There are many Catholics in public service – including people in influential positions – who are used to commissioning research. It is a great pity the current survey did not call upon such expertise. As it is, we have a questionnaire which is cast totally in theological language, inaccessible to many Catholics – who would nevertheless have important insights to share. Also, the dissemination of the survey has been skewed (many Catholics have not heard about it), so it is hard to see how it will be representative. And most seriously of all, the very constituency that might afford the most valuable insights – those people who have been alienated from the Church on account of precisely the issues covered by the survey – will not be reached.

Could the Church in England and Wales supplement the questionnaire with some in-depth interviewing/use of focus groups – to extract some of the narratives/personal stories that lie behind the general issues, and illustrate their complexity? That would make for really thought-provoking reading.

Andrea Kelly, London N1


I predict yet another consultation fiasco, the results of which will play right into the hands of those still intent on preserving a status quo on matters sexual and marital, and end up as wrapping paper for the Vatican equivalent of fish and chips.

Thank God for Melanie McDonagh and those other mothers (“Poll of the pews”, 9 November) and their down-to-earth common sense but, once again, we are consulting them too little, and far too late.

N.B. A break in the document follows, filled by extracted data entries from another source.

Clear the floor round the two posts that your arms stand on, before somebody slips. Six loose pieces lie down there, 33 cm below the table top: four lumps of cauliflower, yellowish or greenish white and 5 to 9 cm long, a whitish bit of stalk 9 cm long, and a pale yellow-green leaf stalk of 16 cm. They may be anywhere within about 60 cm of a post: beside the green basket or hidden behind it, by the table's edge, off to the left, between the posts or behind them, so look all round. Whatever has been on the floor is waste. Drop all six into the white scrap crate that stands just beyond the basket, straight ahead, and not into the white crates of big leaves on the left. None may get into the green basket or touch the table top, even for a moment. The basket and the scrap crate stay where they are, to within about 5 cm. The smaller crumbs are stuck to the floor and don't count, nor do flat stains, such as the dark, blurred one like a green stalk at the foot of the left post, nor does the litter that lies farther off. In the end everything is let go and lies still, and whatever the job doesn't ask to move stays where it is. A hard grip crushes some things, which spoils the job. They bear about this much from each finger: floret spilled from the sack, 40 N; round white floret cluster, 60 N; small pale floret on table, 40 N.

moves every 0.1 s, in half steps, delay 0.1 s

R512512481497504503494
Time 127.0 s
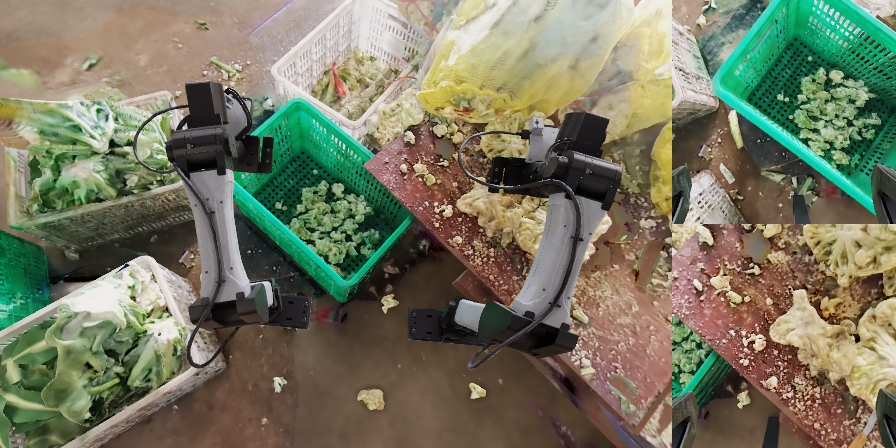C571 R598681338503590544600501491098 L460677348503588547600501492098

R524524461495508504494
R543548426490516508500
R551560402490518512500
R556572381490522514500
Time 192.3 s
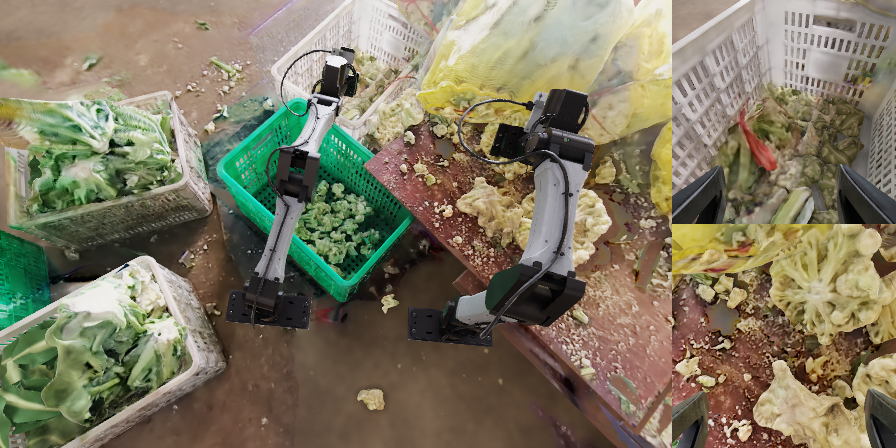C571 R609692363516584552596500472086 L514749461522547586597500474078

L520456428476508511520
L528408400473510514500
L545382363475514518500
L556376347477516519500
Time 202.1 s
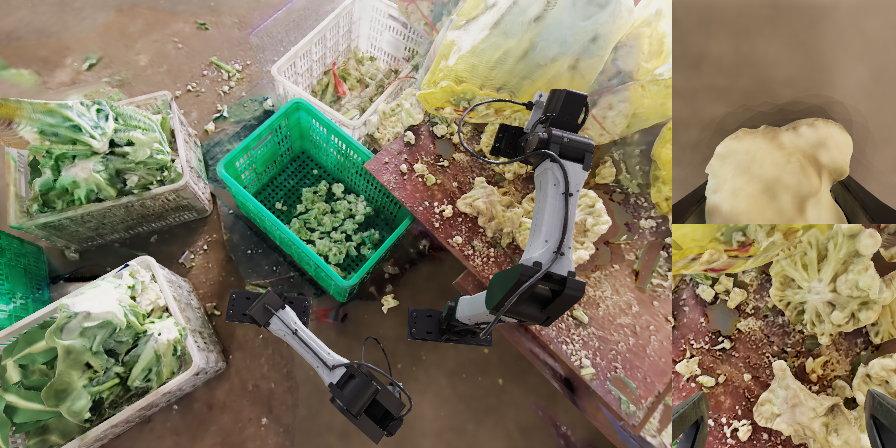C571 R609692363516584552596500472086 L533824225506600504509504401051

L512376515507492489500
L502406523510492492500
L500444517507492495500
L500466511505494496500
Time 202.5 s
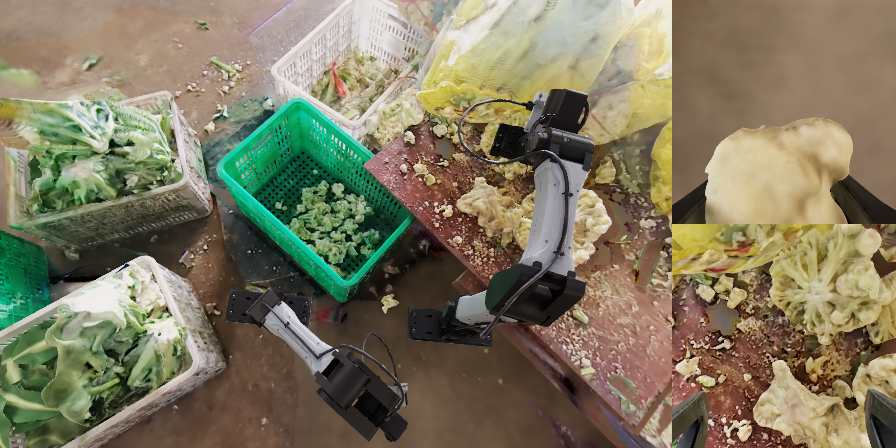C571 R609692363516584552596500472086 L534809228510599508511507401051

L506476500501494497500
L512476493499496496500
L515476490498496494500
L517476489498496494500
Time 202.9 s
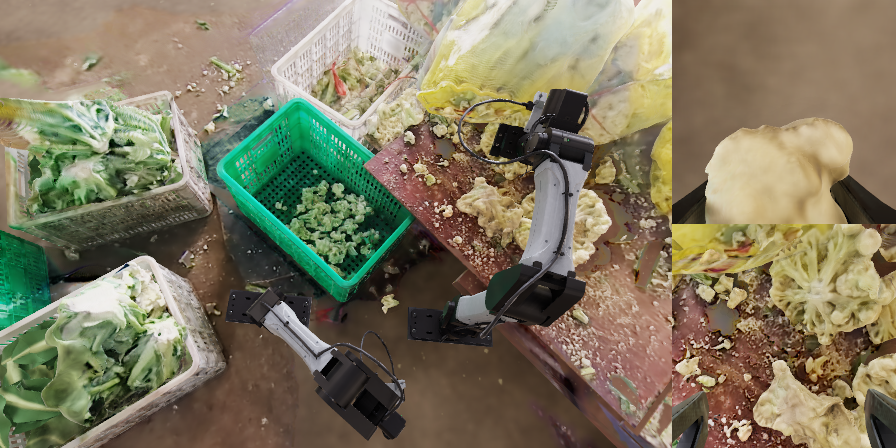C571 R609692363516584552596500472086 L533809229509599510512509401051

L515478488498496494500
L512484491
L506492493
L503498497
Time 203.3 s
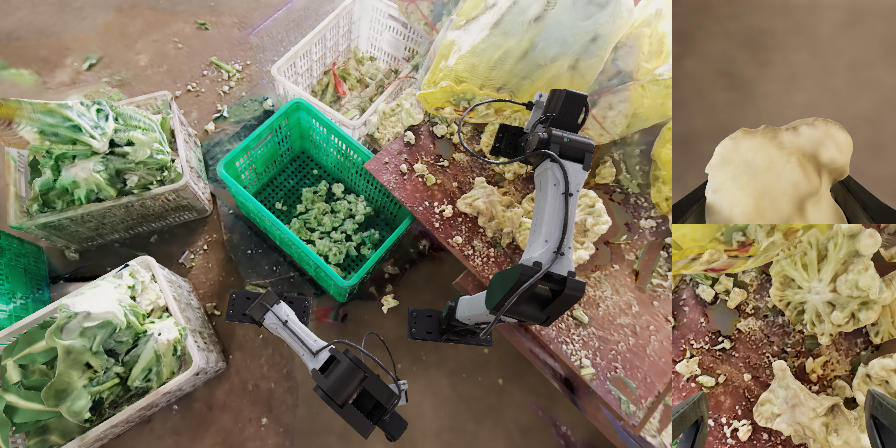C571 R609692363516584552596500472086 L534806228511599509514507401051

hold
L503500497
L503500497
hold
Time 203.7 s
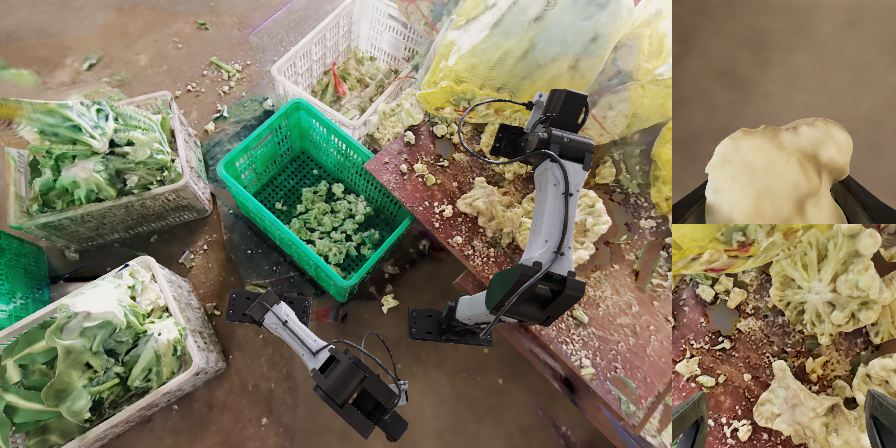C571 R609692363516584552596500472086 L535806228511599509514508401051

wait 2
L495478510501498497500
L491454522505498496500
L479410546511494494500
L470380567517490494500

(Fr) Edward Butler, Derrydruel Upper, County Donegal, Ireland


Although there is a passing reference in the introduction to mixed [Christian] marriages and inter-religious marriages needing the Church’s attention and pastoral care, there is no section in the questionnaire which asks us for our views on them. But all is not lost. Question 9 asks us to identify other challenges and proposals that we consider urgent and useful to treat. This offers an opportunity for interchurch couples themselves and for all concerned for their welfare to do their best to ensure that the pastoral needs of interchurch families are laid before the Synod on the Family.